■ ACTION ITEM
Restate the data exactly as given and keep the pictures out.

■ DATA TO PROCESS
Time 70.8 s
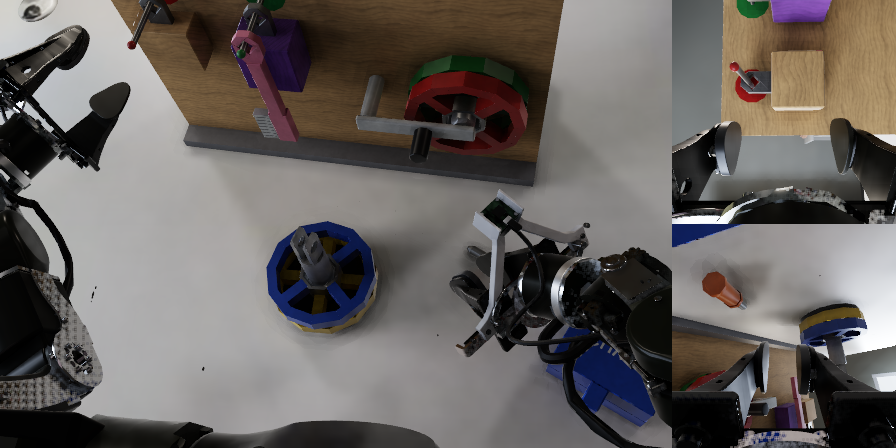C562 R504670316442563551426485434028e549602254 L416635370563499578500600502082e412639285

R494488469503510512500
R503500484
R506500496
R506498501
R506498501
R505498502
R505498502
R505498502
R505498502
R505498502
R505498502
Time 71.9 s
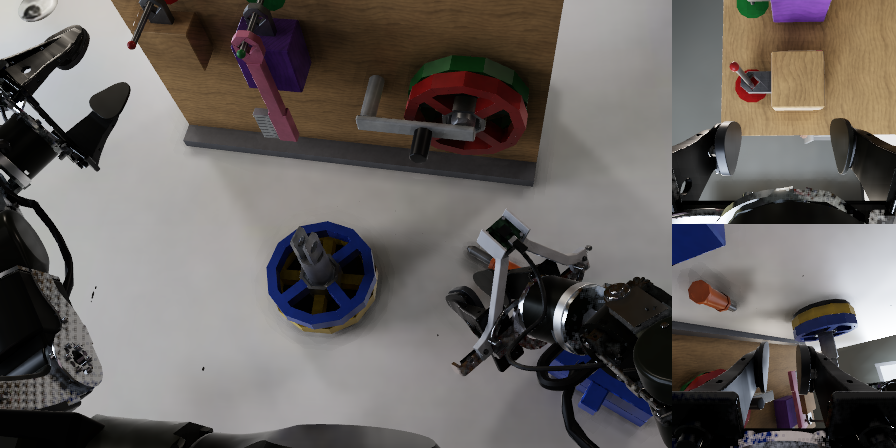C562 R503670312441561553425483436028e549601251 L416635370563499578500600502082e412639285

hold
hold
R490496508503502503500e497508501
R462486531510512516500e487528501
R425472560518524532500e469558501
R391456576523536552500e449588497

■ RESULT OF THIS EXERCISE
Time 70.8 s
C562 R504670316442563551426485434028e549602254 L416635370563499578500600502082e412639285

R494488469503510512500
R503500484
R506500496
R506498501
R506498501
R505498502
R505498502
R505498502
R505498502
R505498502
R505498502
Time 71.9 s
C562 R503670312441561553425483436028e549601251 L416635370563499578500600502082e412639285

hold
hold
R490496508503502503500e497508501
R462486531510512516500e487528501
R425472560518524532500e469558501
R391456576523536552500e449588497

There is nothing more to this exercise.